Route information
- Maintained by City of Tshwane Metropolitan Municipality
- Length: 16.8 km (10.4 mi)

Major junctions
- West end: R101 in Pretoria CBD
- M18 in Pretoria CBD; M3 in Pretoria CBD; M5 in Sunnyside; M9 in Sunnyside; M7 in Brooklyn; M30 in Brooklyn; N1 in Menlyn; M33 near Garsfontein; M10 near Garsfontein;
- East end: M23 near Garsfontein

Location
- Country: South Africa

Highway system
- Numbered routes of South Africa;
| ← M10 |  | → M12 |

= M11 (Pretoria) =

Road in Pretoria, South Africa

The M11 road is a short metropolitan route in the City of Tshwane in Gauteng, South Africa. It connects the Pretoria CBD with Faerie Glen and Garsfontein via Sunnyside, Brooklyn and Menlyn.

== Route ==
The M11 route begins in the southern part of the Pretoria CBD, at a junction with the R101 route (Kgosi Mampuru Street; Sophie De Bruyn Street). It begins by heading eastwards, meeting the M18 route (Bosman Street; Thabo Sehume Street) and becoming two one-way streets (Jeff Masemola Street, formerly Jacob Mare Street, eastwards from the M18 and Scheiding Street westwards to the M18). It then reaches a junction with the M3 route (Nelson Mandela Drive) and crosses into the Sunnyside suburb.

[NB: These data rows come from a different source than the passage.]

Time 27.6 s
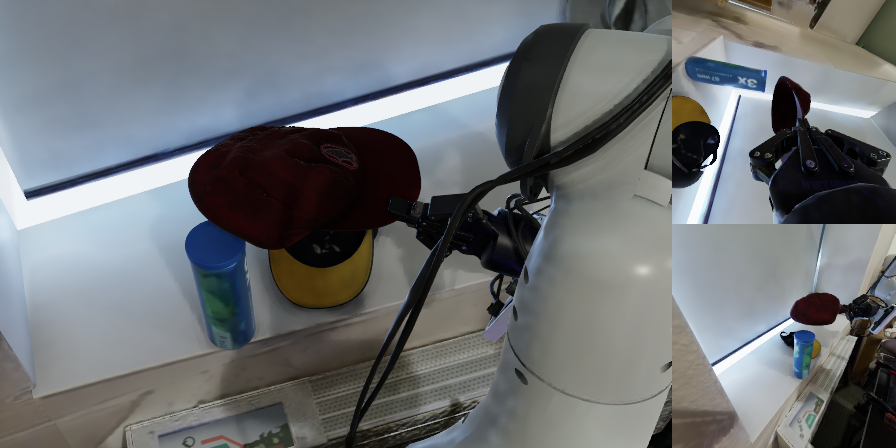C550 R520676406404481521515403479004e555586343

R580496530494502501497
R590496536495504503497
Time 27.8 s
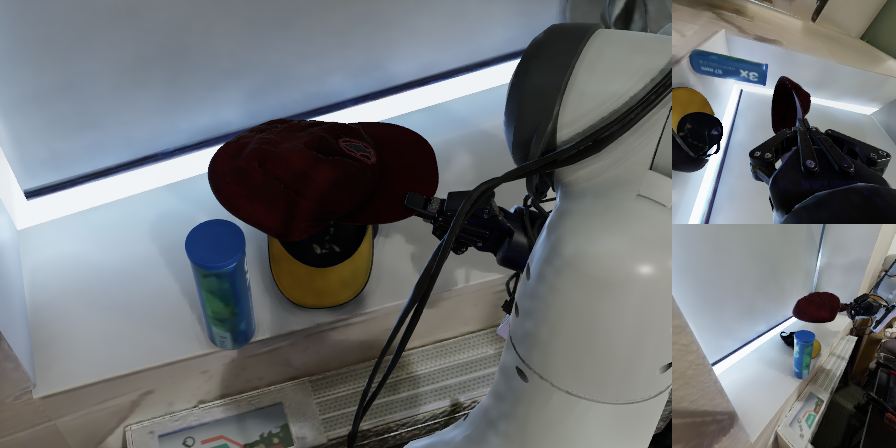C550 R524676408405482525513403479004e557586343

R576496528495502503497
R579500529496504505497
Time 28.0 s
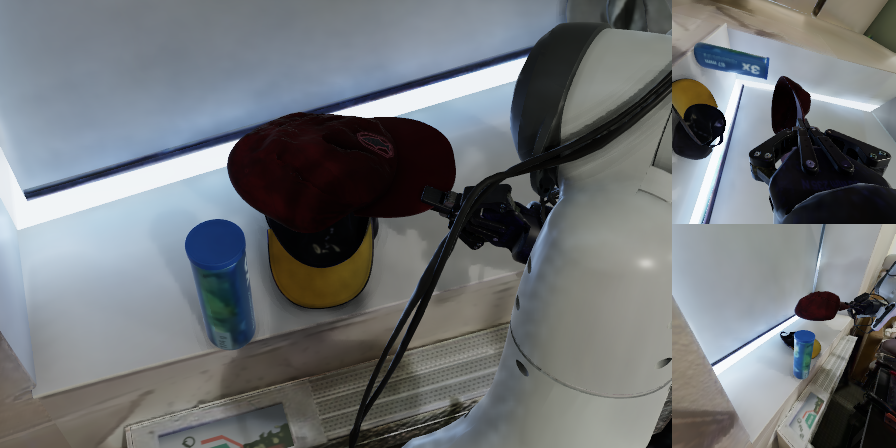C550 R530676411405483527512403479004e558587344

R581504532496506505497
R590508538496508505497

The M11 continues eastwards, meeting the M5 route (Steve Biko Street; Troye Street) before becoming one street eastwards named Justice Mahommed Street (formerly Walker Street and Charles Street) (no-longer one way streets) and meeting the northern terminus of the M9 route (Florence Ribeiro Street). It then enters the Brooklyn suburb and meets the M7 route (Jan Shoba Street). It then meets the M30 route (Brooklyn Road) and enters the Menlo Park suburb.

The M11 then reaches a junction with Atterbury Road. Here, the M11 becomes Atterbury Road east-south-east and just after, it crosses the N1 highway (Pretoria Eastern Bypass) and passes north of the Menlyn Park Mall and the Menlyn Maine mini-city (south of Lynnwood Glen). It reaches a junction with the M33 route (January Masilela Drive) and then passes in-between the Faerie Glen suburb to the north and the Garsfontein suburb to the south to reach a junction with the M10 route (Solomon Mahlangu Drive). It proceeds south-east through Garsfontein Mews to end at a junction with the M23 route (De Villebois Mareuil Road).